Siddharth Chaudhary, Vishal Gaur

Published

June 29, 2023

Access this Notebook

You can launch this notebook in the US GHG Center JupyterHub by clicking the link below. If you are a new user, you should first sign up for the hub by filling out this request form and providing the required information.

Access the ODIAC Fossil Fuel CO₂ Emissions notebook in the US GHG Center JupyterHub.

Table of Contents

Data Summary and Application

  • Spatial coverage: Global
  • Spatial resolution: 1 km x 1 km
  • Temporal extent: January 2000 - December 2022
  • Temporal resolution: Monthly
  • Unit: Metric tonnes of carbon per 1 km x 1 km cell per month
  • Utility: Climate Research

For more, visit the ODIAC Fossil Fuel CO₂ Emissions data overview page.

Approach

  1. Identify available dates and temporal frequency of observations for the given collection using the GHGC API /stac endpoint. Collection processed in this notebook is ODIAC CO₂ emissions version 2023.
  2. Pass the STAC item into raster API /collections/{collection_id}/items/{item_id}/tilejson.json endpoint
  3. We’ll visualize two tiles (side-by-side) allowing for comparison of each of the time points using folium.plugins.DualMap
  4. After the visualization, we’ll perform zonal statistics for a given polygon.

About the Data

ODIAC Fossil Fuel CO₂ Emissions

The Open-Data Inventory for Anthropogenic Carbon dioxide (ODIAC) is a high-spatial resolution global emission data product of CO₂ emissions from fossil fuel combustion (Oda and Maksyutov, 2011). ODIAC pioneered the combined use of space-based nighttime light data and individual power plant emission/location profiles to estimate the global spatial extent of fossil fuel CO₂ emissions. With the innovative emission modeling approach, ODIAC achieved the fine picture of global fossil fuel CO₂ emissions at a 1x1km.

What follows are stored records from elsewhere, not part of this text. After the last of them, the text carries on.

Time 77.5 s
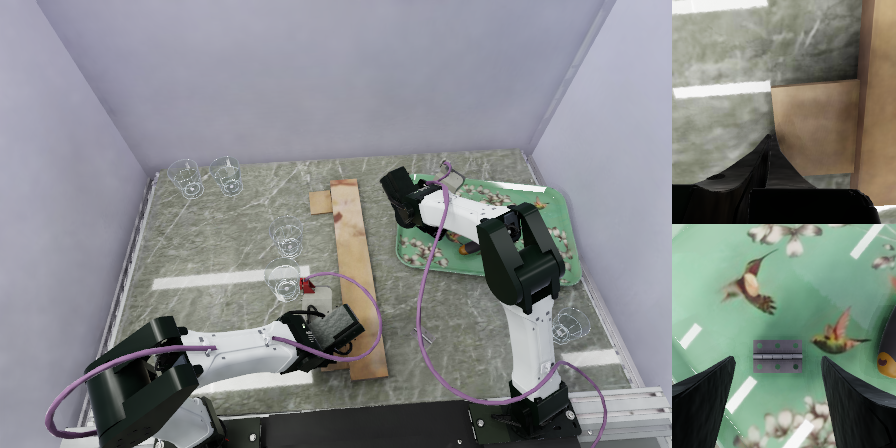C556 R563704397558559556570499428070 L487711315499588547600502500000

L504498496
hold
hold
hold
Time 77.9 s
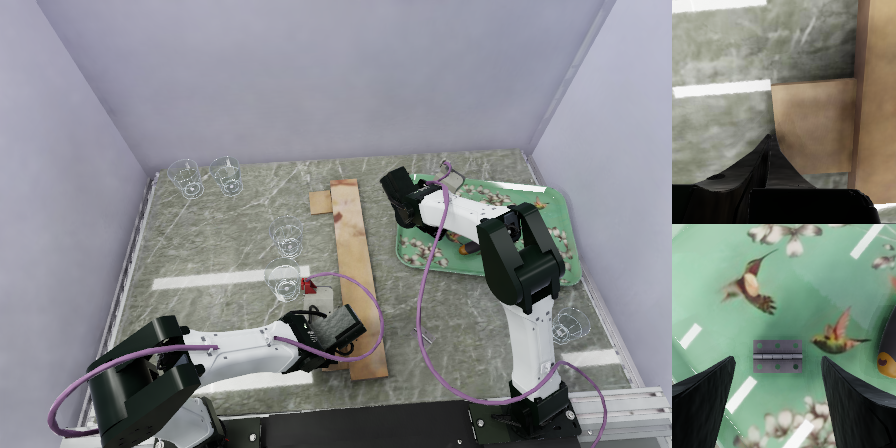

For more information regarding this dataset, please visit the ODIAC Fossil Fuel CO₂ Emissions data overview page.

Terminology

Navigating data via the GHGC API, you will encounter terminology that is different from browsing in a typical filesystem. We’ll define some terms here which are used throughout this notebook. - catalog: All datasets available at the /stac endpoint - collection: A specific dataset, e.g. ODIAC Fossil Fuel CO2 Emissions - item: One granule in the dataset, e.g. one monthly file of CO2 emissions - asset: A variable available within the granule, e.g. fossil fuel CO2 emisisons - STAC API: SpatioTemporal Asset Catalogs - Endpoint for fetching metadata about available datasets - Raster API: Endpoint for fetching data itself, for imagery and statistics

Install the Required Libraries

Required libraries are pre-installed on the GHG Center Hub. If you need to run this notebook elsewhere, please install them with this line in a code cell:

%pip install requests folium rasterstats pystac_client pandas matplotlib –quiet

# Import the following libraries
# For fetching from the Raster API
import requests
# For making maps
import folium
import folium.plugins
from folium import Map, TileLayer
# For talking to the STAC API
from pystac_client import Client
# For working with data
import pandas as pd
# For making time series
import matplotlib.pyplot as plt
# For formatting date/time data
import datetime
# Custom functions for working with GHGC data via the API
import ghgc_utils

Query the STAC API

STAC API Collection Names

Now, you must fetch the dataset from the STAC API by defining its associated STAC API collection ID as a variable. The collection ID, also known as the collection name, for the ODIAC Fossil Fuel CO2 Emissions dataset is odiac-ffco2-monthgrid-v2023.*

**You can find the collection name of any dataset on the GHGC data portal by navigating to the dataset landing page within the data catalog. The collection name is the last portion of the dataset landing page’s URL, and is also listed in the pop-up box after clicking “ACCESS DATA.”*

# Provide the STAC and RASTER API endpoints
# The endpoint is referring to a location within the API that executes a request on a data collection nesting on the server.

# The STAC API is a catalog of all the existing data collections that are stored in the GHG Center.
STAC_API_URL = "https://earth.gov/ghgcenter/api/stac"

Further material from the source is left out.